"Hay siempre en el alma humana una pasión por ir a la caza de algo", reza una famosa frase atribuida al escritor inglés Charles Dickens (1812-1870). Y es cierto. Todos tenemos anhelos, aspiraciones, metas por alcanzar. En ese sentido, podemos decir que es una actitud saludable. En cuanto opera como un motor que nos lanza hacia adelante, venciendo el conformismo y la mediocridad. El problema es cuando de legítima aspiración se vuelve una ambición obsesiva. En ese caso, convertida en altar, sacrificamos nuestros valores éticos y hasta límites legales. Sin límites, la ambición se vuelve riesgosa, no sólo para el ambicioso sino también para quienes le rodean.

El caso Eróstrato

Eróstrato era un humilde pastor griego (356 a. C, Éfeso), obsesionado con la idea de salir del anonimato y convertirse en una de las personalidades de su época. Para lograrlo incendió el hermoso templo de Artemisa, catalogado como una de las Siete Maravillas del Mundo. Su ambición no tuvo límites. Destruyó una joya de la arquitectura helénica para lograr su minuto de fama. Claro que salió del anonimato, pero el precio que pagó fue muy alto. Por semejante vandalismo fue ejecutado y las autoridades prohibieron mencionar su nombre, bajo pena de muerte. Vaya pirueta del destino. Hoy con el término erostratismo se denominan a aquellas personas que tienen la manía de realizar actos vandálicos para obtener un poco de notoriedad, aunque sea fugaz.

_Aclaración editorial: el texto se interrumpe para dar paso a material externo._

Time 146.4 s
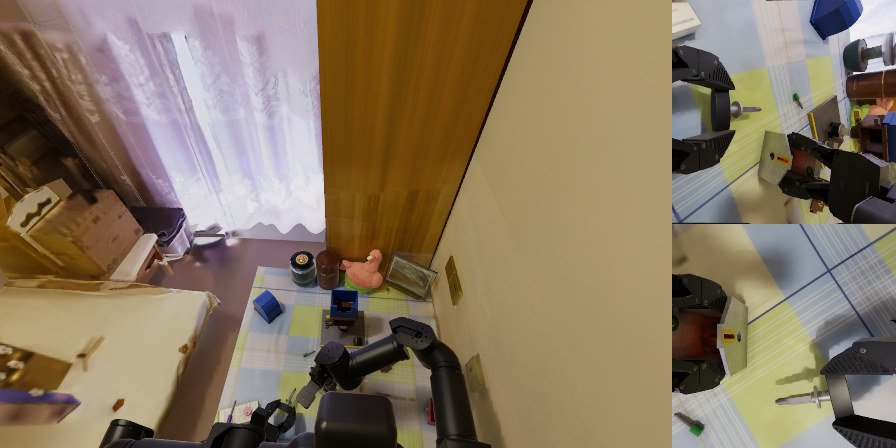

De ambiciones y de límites

Siempre habrá alguien cuya ambición es ocupar la silla más visible de la mesa. El caso Eróstrato nos deja en la antesala de preguntas inevitables: ¿cuáles son nuestros límites en ese afán desmesurado y obsesivo por conseguir nuestros objetivos? ¿Cuál es el precio que estamos dispuestos a pagar por ello? Aclaremos algo en este punto. La primera víctima es la propia conciencia moral. La ambición desmesurada nos lleva a justificar cualquier medio, como sí un fin bueno justificara una acción moralmente reprochable. De repente, nos volvemos imprevisibles hasta para los más cercanos. Ello suele causar desconfianza y decepción. La idea fija, propia de la obsesión, también nos impide ver el daño que hacemos a otros. No seremos ejecutado como el pobre pastor incendiario. Pero la pérdida de afectos suele ser pesado yugo a cargar. A ello hay que agregarle el permanente descontento en el que se vive. Es tal su obsesión, que está más preocupado por lo que no tiene que satisfecho por lo que posee. Será tal vez por eso, que quien todo lo quiere, todo lo pierde.

Algunos remedios

¿Cómo luchar contra esta obsesión? Pienso en una forma, inspirada de alguna manera en las enseñanzas del papa Francisco. En su acostumbrada homilía en la casa Santa Marta, el Papa invitó a pedir la "santa vergüenza", como remedio ante la ambición obsesiva y la mundanidad (Ciudad del Vaticano, 21 Feb. 2017). Sus palabras recordaban a Jesús cuando les pedía a sus discípulos que "si uno quiere ser el primero, debe hacerse servidor de todos". Avergonzarnos por lo que estamos dispuesto a hacer para ocupar ese lugar de privilegio en la mesa. Avergonzarnos por violentar nuestros principios y lealtades. Avergonzarnos por haber expuesto en esa carrera obsesiva, a los más cercanos o a quienes más confiaban en nosotros.

Esa turbación del ánimo ocasionada por la conciencia de una falta cometida o por la realización de una acción deshonrosa, puede ser el espejo que necesitamos mirar para intentar los cambios necesarios. La vergüenza es pesado yugo como para ignorarla. Más que acertada la famosa frase del escritor argentino José Narosky: "Quien ambiciona una corona, ignora su peso".